Recent organ preservation solutions, including XT-ViVo (X-therma, Richmond, CA) (51, 52), have achieved FDA clearance with Breakthrough Device Designation due to their remarkable potential to extend preservation duration up to 7 days. These advancements in diminishing the CPA toxicity by using nature-inspired antifreeze molecules hold significant promise for extending the viability of sensitive organs such as heart or VCA before transplantation.

4.4. Lung

Current lung preservation is limited to 8 h at 4°C (93). Extension of this preservation time was shown above zero, at 37°C for 12 h using ex vivo lung perfusion (EVLP) (94), at 10°C for 36 h using SCS in pigs and humans (95), and at 10°C with 4 h cycles of 37°C EVLP for 72 h using a combination of SCS and EVLP in pigs (96). Below zero, Lee et al. (53) analyzed the cooling rate of the different lung tissues since this organ's in vivo composition is 80% of air. They showed a faster cooling rate in the subpleural areas when compared to solid organs. The heat conductivity was found to be lower in the lung du to air insulation. Later, the specific potential of supercooling as a lung preservation method was suggested by Abe et al., showing normal histological appearance in −5°C stored lungs in contrast to lungs stored at 4°C (54). Additionally, lower levels of single-stranded DNA were found. Whilst this study was performed on human lung tissue, no functional assessment was performed after storage. In a rat study, Okamoto et al. (55) compared 17 h storage at −2°C without additional CPAs to SCS at 4°C and fresh controls. Whilst reperfusion only lasted for 60 min, endothelial lining and deterioration of perfusion parameters (tidal volume, oxygen levels, arterial pressure), as well as lower ATP levels, were comparable between the fresh and the supercooled lungs. Another study investigated 72 h storage at 0°C using ethanol as CPA and compared this to storage at 10°C for 24 h and 72 h and fresh controls (56). Whilst the preserved groups showed higher injury levels than fresh controls during the 60-min reperfusion, lung function assessed based on either effluent PO2, peak airway pressure, or mean arterial pulmonary pressure was better in the 0°C group than both 10°C groups. Paradoxically, lung cell structure—based on the percentage of viable cells using the trypan blue exclusion method—was better preserved in the 24 h group compared to both 72 h groups.

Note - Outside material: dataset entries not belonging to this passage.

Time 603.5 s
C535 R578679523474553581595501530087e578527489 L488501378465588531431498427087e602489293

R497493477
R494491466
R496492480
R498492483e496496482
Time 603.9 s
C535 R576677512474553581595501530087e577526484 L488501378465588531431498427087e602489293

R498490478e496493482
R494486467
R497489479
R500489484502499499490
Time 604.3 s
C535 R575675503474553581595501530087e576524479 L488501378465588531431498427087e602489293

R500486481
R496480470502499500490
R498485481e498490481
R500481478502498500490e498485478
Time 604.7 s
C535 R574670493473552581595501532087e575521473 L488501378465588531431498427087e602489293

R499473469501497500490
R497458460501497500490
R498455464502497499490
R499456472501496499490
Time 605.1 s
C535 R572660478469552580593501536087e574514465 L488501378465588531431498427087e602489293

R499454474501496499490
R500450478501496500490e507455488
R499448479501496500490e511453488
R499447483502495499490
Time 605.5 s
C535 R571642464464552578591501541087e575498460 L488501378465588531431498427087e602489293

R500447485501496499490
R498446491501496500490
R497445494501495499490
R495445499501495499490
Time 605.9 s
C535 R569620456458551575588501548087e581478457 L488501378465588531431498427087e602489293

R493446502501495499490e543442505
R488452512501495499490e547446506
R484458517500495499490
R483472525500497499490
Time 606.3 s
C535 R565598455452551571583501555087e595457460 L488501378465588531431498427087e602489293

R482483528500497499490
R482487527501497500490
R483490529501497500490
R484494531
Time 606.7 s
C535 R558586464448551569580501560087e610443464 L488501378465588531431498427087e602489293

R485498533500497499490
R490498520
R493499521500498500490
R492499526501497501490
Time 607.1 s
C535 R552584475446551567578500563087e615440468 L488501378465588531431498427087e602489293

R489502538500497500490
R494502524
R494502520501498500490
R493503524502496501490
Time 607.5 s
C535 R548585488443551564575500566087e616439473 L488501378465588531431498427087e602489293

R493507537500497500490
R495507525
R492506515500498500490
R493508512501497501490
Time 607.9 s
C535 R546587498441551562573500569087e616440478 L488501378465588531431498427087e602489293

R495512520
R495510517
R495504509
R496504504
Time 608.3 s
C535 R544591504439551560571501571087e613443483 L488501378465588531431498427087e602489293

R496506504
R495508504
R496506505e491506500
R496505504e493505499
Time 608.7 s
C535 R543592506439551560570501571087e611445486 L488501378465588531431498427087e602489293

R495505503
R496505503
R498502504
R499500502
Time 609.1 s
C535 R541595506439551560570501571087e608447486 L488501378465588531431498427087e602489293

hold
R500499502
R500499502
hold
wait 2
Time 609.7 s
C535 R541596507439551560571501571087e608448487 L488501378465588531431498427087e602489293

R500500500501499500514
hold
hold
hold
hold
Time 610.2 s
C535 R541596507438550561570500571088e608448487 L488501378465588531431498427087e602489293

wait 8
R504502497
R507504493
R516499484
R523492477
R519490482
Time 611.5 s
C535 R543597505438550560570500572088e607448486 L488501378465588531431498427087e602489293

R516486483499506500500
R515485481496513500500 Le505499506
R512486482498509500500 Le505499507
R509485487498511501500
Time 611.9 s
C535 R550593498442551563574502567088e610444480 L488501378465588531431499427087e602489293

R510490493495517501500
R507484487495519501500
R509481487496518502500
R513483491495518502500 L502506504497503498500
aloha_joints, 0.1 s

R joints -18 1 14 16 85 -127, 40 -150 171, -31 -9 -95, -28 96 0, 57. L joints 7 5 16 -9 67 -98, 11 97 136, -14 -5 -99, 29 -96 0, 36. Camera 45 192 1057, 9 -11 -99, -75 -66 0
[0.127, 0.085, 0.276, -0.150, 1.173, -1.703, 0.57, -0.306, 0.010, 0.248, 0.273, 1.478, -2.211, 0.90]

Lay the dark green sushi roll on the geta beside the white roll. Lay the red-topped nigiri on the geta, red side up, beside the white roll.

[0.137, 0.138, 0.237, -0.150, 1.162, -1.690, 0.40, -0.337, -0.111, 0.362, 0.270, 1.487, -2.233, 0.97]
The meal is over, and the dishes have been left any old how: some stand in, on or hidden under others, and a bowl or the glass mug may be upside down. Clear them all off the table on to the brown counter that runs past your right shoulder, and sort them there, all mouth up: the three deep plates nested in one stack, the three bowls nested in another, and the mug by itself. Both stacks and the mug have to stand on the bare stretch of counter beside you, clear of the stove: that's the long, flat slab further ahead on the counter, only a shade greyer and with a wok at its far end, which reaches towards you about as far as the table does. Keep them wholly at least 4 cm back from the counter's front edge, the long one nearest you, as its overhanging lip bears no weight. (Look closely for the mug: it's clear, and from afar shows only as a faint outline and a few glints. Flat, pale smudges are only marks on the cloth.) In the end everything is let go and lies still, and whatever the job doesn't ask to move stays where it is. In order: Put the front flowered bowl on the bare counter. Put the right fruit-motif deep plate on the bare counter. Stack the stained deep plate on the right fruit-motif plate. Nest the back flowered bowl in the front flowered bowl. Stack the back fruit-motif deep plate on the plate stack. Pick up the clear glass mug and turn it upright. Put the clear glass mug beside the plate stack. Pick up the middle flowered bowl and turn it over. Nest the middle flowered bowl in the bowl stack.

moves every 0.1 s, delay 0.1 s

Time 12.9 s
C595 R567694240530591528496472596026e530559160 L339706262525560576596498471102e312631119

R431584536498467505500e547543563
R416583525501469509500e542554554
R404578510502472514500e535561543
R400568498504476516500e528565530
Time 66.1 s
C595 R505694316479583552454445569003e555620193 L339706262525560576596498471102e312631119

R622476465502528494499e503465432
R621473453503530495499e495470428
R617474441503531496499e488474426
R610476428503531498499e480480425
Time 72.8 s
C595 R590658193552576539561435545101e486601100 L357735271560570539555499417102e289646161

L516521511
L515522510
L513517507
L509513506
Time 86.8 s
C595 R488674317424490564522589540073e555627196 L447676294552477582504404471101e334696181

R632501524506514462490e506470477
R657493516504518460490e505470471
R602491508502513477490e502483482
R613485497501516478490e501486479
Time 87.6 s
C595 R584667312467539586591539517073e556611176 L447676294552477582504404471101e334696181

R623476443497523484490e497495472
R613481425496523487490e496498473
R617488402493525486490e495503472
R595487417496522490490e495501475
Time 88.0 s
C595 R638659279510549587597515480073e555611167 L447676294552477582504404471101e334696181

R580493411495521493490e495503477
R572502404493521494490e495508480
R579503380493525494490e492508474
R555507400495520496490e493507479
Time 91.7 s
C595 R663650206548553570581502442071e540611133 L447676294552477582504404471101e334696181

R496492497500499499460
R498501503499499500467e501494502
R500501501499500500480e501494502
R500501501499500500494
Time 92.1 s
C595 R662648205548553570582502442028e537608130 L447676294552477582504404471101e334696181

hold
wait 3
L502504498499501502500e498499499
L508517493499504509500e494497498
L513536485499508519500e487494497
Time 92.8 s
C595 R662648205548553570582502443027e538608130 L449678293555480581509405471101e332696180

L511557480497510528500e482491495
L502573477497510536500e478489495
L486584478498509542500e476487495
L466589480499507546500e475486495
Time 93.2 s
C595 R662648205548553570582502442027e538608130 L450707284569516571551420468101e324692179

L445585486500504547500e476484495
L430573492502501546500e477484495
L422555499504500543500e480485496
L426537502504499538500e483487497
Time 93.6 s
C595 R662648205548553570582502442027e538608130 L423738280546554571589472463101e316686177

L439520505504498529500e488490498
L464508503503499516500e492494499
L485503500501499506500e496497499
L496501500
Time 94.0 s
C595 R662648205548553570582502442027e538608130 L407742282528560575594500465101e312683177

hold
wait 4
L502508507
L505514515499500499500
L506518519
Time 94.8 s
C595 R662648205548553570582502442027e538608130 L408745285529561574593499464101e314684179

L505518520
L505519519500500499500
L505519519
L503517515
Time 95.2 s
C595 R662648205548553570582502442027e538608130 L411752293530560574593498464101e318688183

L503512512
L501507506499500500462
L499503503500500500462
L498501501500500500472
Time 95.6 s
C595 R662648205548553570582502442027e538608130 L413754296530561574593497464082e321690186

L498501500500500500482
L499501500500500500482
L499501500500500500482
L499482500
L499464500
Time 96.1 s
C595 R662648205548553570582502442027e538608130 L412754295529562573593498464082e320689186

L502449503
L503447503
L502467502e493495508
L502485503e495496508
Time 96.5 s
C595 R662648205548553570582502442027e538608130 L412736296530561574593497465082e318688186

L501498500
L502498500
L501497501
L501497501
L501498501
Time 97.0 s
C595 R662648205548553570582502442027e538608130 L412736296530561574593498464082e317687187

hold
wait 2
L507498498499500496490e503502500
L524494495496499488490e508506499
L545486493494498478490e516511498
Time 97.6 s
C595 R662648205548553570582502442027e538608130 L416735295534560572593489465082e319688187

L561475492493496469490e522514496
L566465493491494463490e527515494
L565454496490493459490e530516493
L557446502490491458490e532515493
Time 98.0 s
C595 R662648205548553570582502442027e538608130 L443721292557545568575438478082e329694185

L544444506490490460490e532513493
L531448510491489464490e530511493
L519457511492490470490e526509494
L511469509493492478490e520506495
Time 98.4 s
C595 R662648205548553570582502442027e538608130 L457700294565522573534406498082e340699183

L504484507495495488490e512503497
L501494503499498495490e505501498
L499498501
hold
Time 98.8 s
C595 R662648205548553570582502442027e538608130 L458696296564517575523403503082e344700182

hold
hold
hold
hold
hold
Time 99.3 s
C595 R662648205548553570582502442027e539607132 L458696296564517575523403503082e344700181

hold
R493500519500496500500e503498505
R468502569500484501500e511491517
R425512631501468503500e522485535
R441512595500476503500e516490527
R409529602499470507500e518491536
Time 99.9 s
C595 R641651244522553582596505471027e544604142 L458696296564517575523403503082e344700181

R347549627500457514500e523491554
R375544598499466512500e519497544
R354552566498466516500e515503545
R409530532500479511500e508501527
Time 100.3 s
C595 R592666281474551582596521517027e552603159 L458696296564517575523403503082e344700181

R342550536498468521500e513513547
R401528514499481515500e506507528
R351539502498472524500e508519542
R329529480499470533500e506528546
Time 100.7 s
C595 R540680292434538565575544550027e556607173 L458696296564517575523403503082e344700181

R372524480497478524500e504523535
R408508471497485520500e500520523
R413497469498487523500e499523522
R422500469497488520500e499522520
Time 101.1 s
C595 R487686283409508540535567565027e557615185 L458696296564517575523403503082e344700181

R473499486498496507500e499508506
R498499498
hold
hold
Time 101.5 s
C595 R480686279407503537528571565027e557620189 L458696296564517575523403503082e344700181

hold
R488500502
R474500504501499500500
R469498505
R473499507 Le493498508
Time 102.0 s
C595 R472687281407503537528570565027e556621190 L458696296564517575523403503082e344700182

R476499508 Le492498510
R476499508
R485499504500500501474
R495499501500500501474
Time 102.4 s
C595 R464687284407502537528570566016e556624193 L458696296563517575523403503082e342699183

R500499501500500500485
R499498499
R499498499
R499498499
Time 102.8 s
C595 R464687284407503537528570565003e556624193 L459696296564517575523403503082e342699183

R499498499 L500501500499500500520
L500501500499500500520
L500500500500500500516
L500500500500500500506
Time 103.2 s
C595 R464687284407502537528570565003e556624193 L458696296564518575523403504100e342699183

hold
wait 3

Besides ATP- and NADPH-related pathways that lead to oxidative stress, cessation of flow has also been shown to activate NADPH oxidase, which in turn generates ROS and activates nitric oxide (NO). This pathway is also known as “mechanotransduction”. Normally, NO causes vasodilation and ROS neovascularization. In lung transplantation, however, overproduction of NO and ROS has been shown to cause oxidative injury and activation of proteins that drive inflammation of cell death (97). As supercooling is a static preservation method, this pathway remains relevant.

Similarly to the muscle component of VCAs (98), weight gain during preservation remains a major limitation for lungs (99): It reflects interstitial edema that is a consequence of abnormal vascular permeability and potential endothelial injuries. Interstitial edema also increases microvasculature compression, reflected in higher vascular resistance, closing the vicious circle. Due to this, colloid storage solutions, such as Euro-Collins and UW, have shown superiority in lung preservation (100, 101) Moreover, Steen solution, a perfusate developed for lung perfusion (102) has shown good results in translating to use in VCA perfusion—with a modified composition (24)—including as part of supercooling protocols (73, 103). Furthermore, it has been suggested that hyperkalemic storage solutions result in significant pulmonary vasoconstriction (104), which causes less uniform solution distribution and compromised preservation (105), and poor lung function after transplantation as a result. Alternative solutions (57) and additives such as glycine that have been shown to reduce oxidative injury and apoptosis (58) have been researched in the context of SCS. More specifically, for supercooling, only ethanol as a lung CPA has been investigated (56). Future supercooling protocols can benefit from including learnings of SCS studies in preservation cocktail development, with the potential of pushing the boundaries of static lung preservation time.

4.5. Skin, fat, nerve, and connective tissue

In 2021, Kim et al. (59) demonstrated in skin grafts that SCS led to major degenerative changes after 3 days, including cell edema and cytoplasmic blebbing, compared to supercooling. After 7 days, they found a partially detached epidermal-dermal junction in the SCS group, with complete detachment at 14 days, whereas supercooled skin grafts showed physiological skin architecture. These results were confirmed with cell viability assessments showing significantly higher cell survival in the supercooled group. Moreover, since transplanted skin vasculature is a critical factor for successful engraftment (106), they used HUVECs as a component model of skin vasculature to assess the effects of supercooling on their viability. Cell viability was increased, and structural deformation was reduced when compared to SCS. However, Ling et al. highlighted the importance of the storage media by comparing skin viability following cryopreservation in DMSO and glycerin, and without CPA, for 7 days at −20°C (60). If their study did not focus on preventing ice nucleation in supercooling temperatures, it highlights again the critical role of the CPA in ensuring cell homeostasis during subzero storage. Finally, Stevens et al. (61) proved that supercooled skin during cryolipolysis treatment induced Heat Shock Protein 70 expression, which is known as a thermal stress protector transcription factor.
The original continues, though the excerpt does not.